Patience, control and simplicity can be your keys to victory
Last night I watched the latest heavyweight boxing fight between Anthony Joshua and Joseph Parker. It was an intriguing contest on many levels, both men are young hungry champions and have different attributes to their fighting styles. Parker is speedy, with quick hands and solid stamina but lacks power, where as Joshua has the power but isn’t as mobile as his opponent.
This made for an interesting contest, a form of human chess, where every move was meticulously analysed so to not make a fatal error and allow the other to capitalise. In the end Joshua conquered this challenge and he did it by being very controlled and patient. Joshua understood that Parker presented a credible threat and is very speedy for a heavyweight, he adapted to this by coming in lighter for the fight, but also by showing great control within his strategy.
Historically all of Joshua’s fights have finished by knockout and you’ll no doubt hear casual fans moan about this match, but this is a masterclass example in how to implement intelligence and strategy into your game – a reminder that we always have more than one route to success.
Joshua and his team had created a strategy that centred on patience, control and keeping it simple with basics. Nothing flashy was required in this contest to win as the odds were closely matched between both and one wrong move could mean disaster. Joshua used his primary tool of the jab to keep his opponent at bay, dictate the pace and keep in control. He showed patience in waiting for his times to strike and when he did, no fancy combos were in site just basic strikes to keep his strategy in place and earn him the victory.

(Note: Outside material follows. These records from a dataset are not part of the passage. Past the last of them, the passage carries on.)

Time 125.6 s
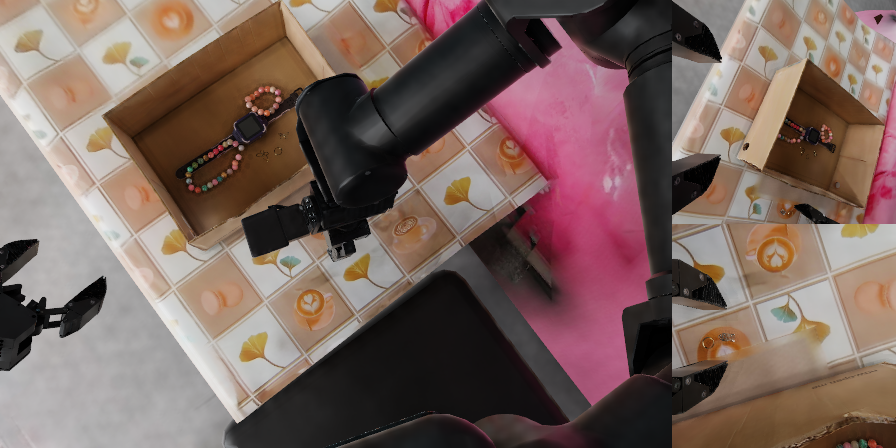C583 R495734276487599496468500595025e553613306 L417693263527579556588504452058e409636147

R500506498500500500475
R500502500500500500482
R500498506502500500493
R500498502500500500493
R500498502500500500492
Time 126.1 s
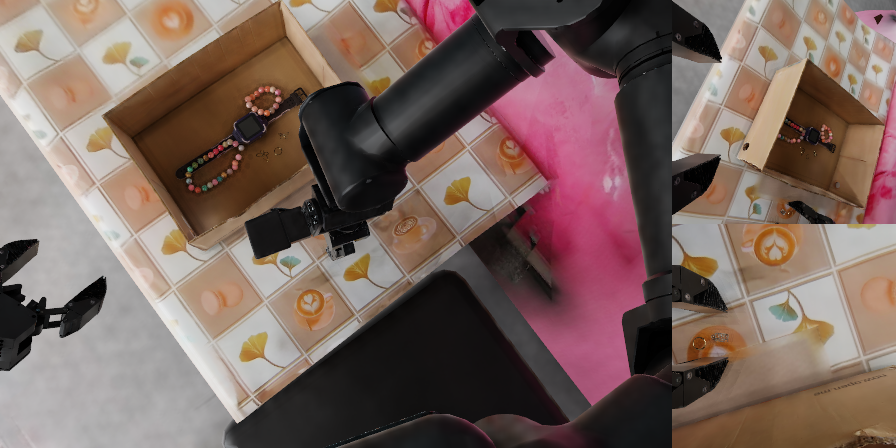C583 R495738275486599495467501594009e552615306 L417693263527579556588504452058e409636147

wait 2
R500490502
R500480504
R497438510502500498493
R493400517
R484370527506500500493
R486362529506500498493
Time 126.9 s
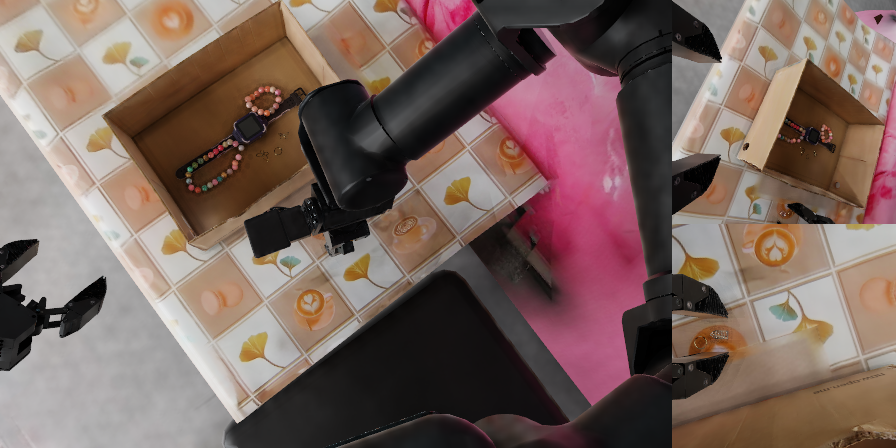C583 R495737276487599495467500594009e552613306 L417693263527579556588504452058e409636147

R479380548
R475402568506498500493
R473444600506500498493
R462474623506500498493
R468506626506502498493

What can you learn from this
Simply, that we have more then one way to victory. In this challenge Joshua knew that his trademark heavy handed approach wouldn’t get the job done so a more strategic approach was needed. His ability to adapt and his commitment to being patient, keeping it simple and maintaining control were his keys to victory. You too can learn from this and look at the ways that you can tackle the challenges of life. Highly recommended books from myself on the art of strategy would be The Art of War by Sun Tzu and the Book of 5 rings by Miyamoto Musashi – these are old texts that contain valuable lessons in understanding your environment and opponent.
Next time you face a challenge, take a step back and analyse how you can create a path to victory. Will your same old method work or do you need to adapt? What skills will you need to call upon to tackle the challenge ahead?